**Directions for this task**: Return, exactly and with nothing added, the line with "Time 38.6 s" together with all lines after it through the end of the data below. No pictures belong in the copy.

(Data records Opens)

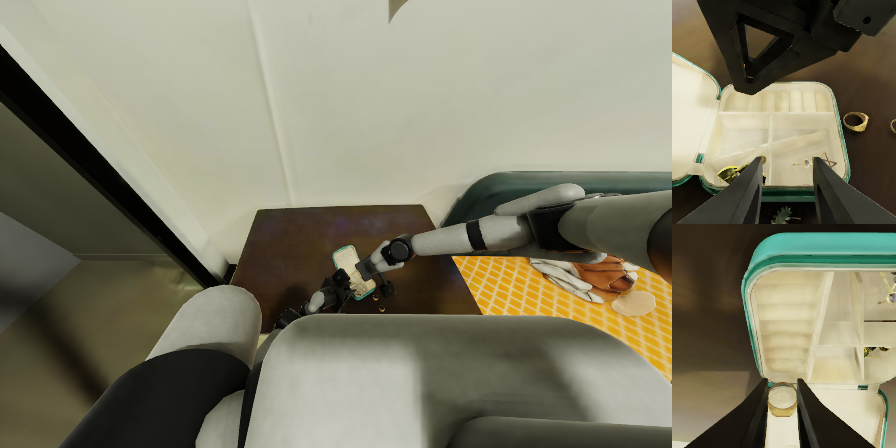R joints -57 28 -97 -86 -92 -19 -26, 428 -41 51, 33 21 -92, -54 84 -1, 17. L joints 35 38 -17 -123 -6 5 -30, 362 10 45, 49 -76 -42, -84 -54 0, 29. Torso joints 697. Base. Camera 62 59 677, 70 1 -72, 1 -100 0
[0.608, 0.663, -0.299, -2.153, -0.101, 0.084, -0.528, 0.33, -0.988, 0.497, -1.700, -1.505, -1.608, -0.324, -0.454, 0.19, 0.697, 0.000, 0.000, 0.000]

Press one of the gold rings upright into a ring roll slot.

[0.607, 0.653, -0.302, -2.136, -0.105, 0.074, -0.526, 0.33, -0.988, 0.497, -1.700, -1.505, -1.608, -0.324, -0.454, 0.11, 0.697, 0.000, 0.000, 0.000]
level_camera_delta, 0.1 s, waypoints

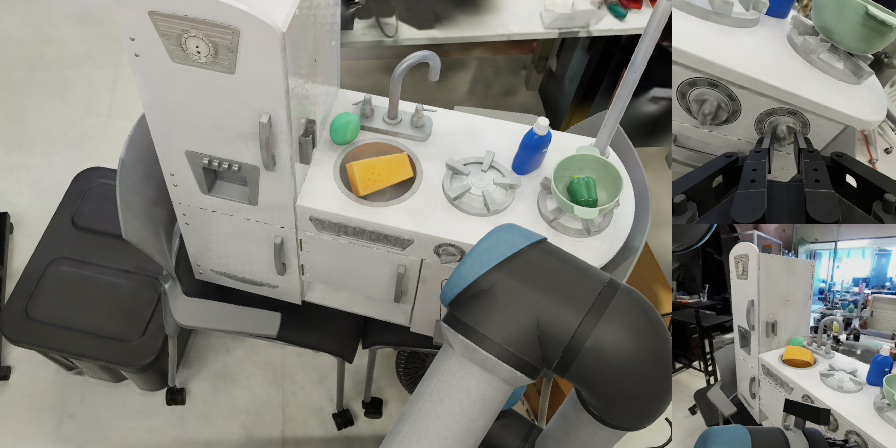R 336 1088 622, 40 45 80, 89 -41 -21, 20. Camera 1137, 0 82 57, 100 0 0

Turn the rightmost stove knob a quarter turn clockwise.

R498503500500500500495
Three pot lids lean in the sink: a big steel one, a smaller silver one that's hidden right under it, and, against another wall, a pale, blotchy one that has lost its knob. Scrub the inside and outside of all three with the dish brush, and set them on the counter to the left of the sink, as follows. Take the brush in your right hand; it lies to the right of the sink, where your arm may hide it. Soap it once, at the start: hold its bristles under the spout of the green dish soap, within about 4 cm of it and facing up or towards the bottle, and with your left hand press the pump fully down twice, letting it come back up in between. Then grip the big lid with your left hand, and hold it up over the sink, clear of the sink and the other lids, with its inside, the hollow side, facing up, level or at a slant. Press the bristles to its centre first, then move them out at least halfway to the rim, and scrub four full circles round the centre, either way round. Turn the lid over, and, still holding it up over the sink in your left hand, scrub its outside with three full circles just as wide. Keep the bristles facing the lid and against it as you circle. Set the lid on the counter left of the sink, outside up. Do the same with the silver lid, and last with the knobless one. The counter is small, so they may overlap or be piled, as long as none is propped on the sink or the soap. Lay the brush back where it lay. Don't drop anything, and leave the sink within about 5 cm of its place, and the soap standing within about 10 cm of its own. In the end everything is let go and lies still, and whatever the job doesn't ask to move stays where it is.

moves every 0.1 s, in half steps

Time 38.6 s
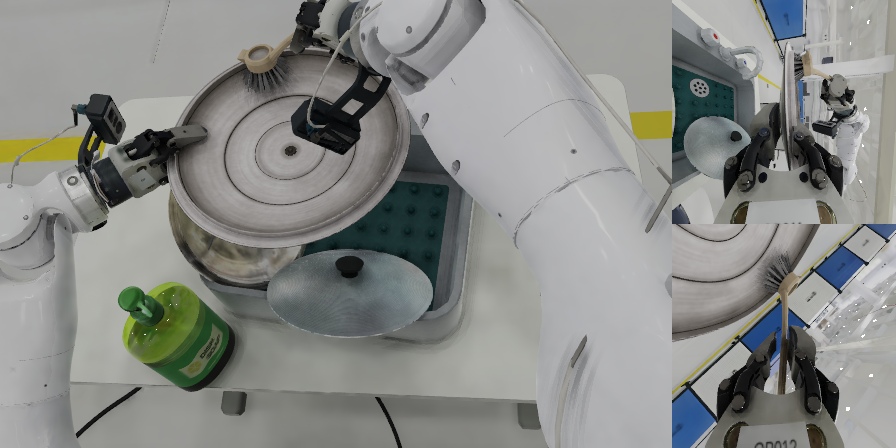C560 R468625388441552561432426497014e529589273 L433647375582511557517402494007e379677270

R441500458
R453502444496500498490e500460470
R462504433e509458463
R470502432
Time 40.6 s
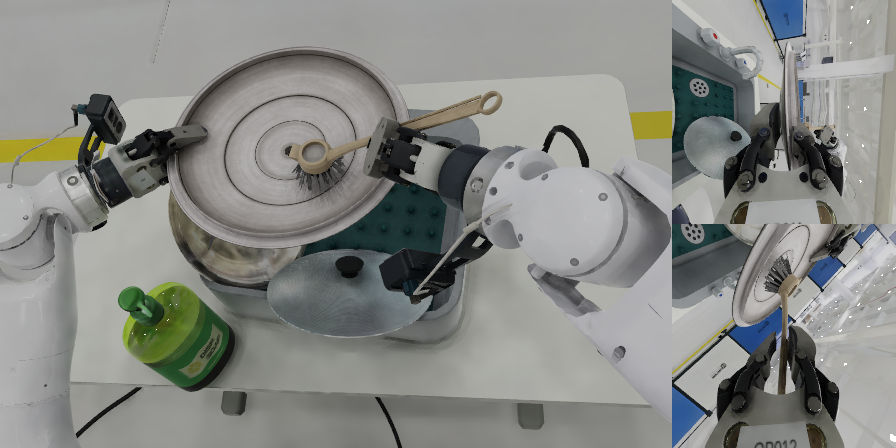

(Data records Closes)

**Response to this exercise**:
Time 38.6 s
C560 R468625388441552561432426497014e529589273 L433647375582511557517402494007e379677270

R441500458
R453502444496500498490e500460470
R462504433e509458463
R470502432
Time 40.6 s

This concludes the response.